Original link:tecdat.cn/?p=5354

 

The curse of dimensions is a phenomenon in which an increase in the dimensions of a data set results in exponentially more data needed to produce a representative sample of that data set. To combat the curse of dimensions, many linear and nonlinear dimensionality reduction techniques have been developed. These techniques aim to reduce the number of dimensions (variables) in a data set through feature selection or feature extraction without significant loss of information. Feature extraction is the process of transforming the original data set into a data set with fewer dimensions. Two well-known and closely related feature extraction techniques are principal component analysis (PCA) and self-organizing mapping (SOM). One can think of dimensionality reduction as an aqueduct system to understand the river of data.

 

Principal Component Analysis (PCA)

Principal component analysis (PCA) is a statistical algorithm used to transform a set of potentially related variables into an unrelated linear recombination of variables called principal components. In short, the main component, Y, is a linear combination of variables in our dataset, X, where the weights, E Ĵ Rm are derived from the covariance or feature vectors of the correlation matrix of our dataset.

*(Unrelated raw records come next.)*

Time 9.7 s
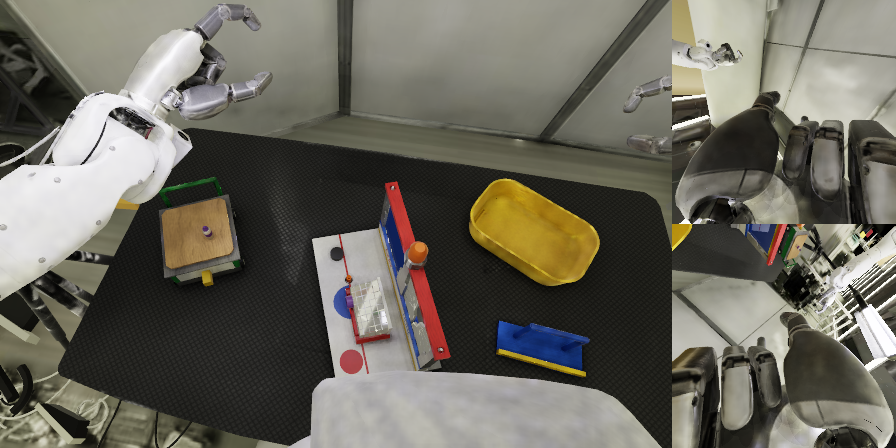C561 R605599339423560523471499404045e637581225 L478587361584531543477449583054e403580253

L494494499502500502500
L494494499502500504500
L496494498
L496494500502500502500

The first major component is the line that minimizes the sum of squares between data points. It is the least square approximation of a single row data set. Thus, the first major component explains the highest amount of variation in the dataset. The residuals are then extracted from the dataset and the next principal component is calculated. Thus, each continuous component explains less variance, thereby reducing the number of variables X, m, number of main components, k. There are some challenges when using PCA. Thereby reducing the number of variables X, m, number of main components, K from them. There are some challenges when using PCA. First, the algorithm is sensitive to the size of variables in the data set, so it is recommended to use the mean center instead of the correlation matrix X because it is normalized. Another challenge with PCA is that it is linear in nature. The nonlinear adaptation of PCA includes nonlinear PCA and kernel PCA.

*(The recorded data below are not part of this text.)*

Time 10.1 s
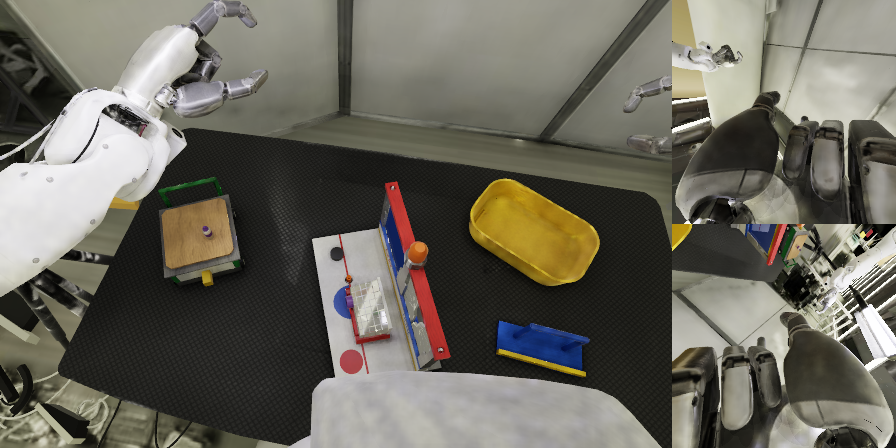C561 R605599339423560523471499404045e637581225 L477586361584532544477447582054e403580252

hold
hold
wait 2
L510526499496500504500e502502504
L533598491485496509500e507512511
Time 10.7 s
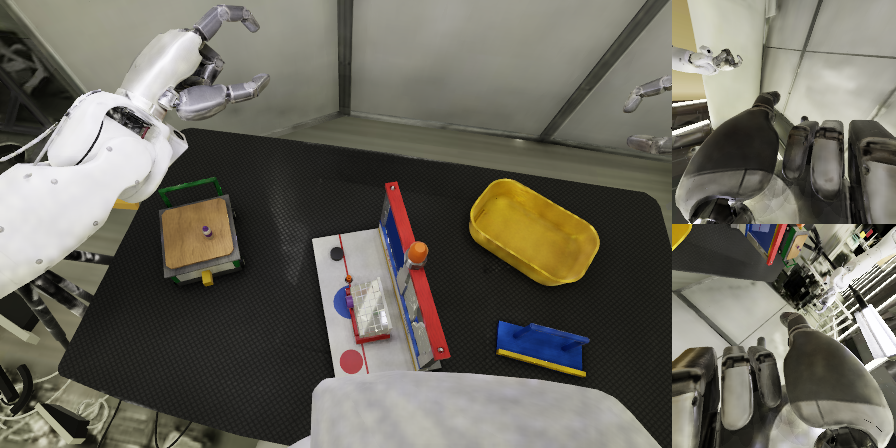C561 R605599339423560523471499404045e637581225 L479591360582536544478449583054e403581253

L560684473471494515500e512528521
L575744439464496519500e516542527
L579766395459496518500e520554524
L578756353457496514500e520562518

Self-organizing mapping (SOM)

Self-organizing mapping (SOMs) was originally invented by Kohonen in the mid-1990s and is sometimes referred to as Kohonen Networks. SOM is a multidimensional scaling technique that builds approximations of the probability density functions of some underlying data set, X, which also preserves the topology of the data set.

This is done by mapping the input vector, X I in the dataset, X, the weight vector, w ^Ĵ, w ^ in the feature map. Preserving the topology simply means that if two input vectors are close to each other X, the neuron w ^ to which those input vectors map will also be tightly bound. This is a characteristic of SOM.

 

If the number of neurons in the SOM is less than the number of patterns in the dataset, then we reduce the dimension of the dataset… Not the dimension of the input or the weight vector. Therefore, the type of dimension reduction performed by SOM is different from the type of dimension reduction performed by PCA, and SOM is actually more similar to clustering algorithms such as K-means clustering.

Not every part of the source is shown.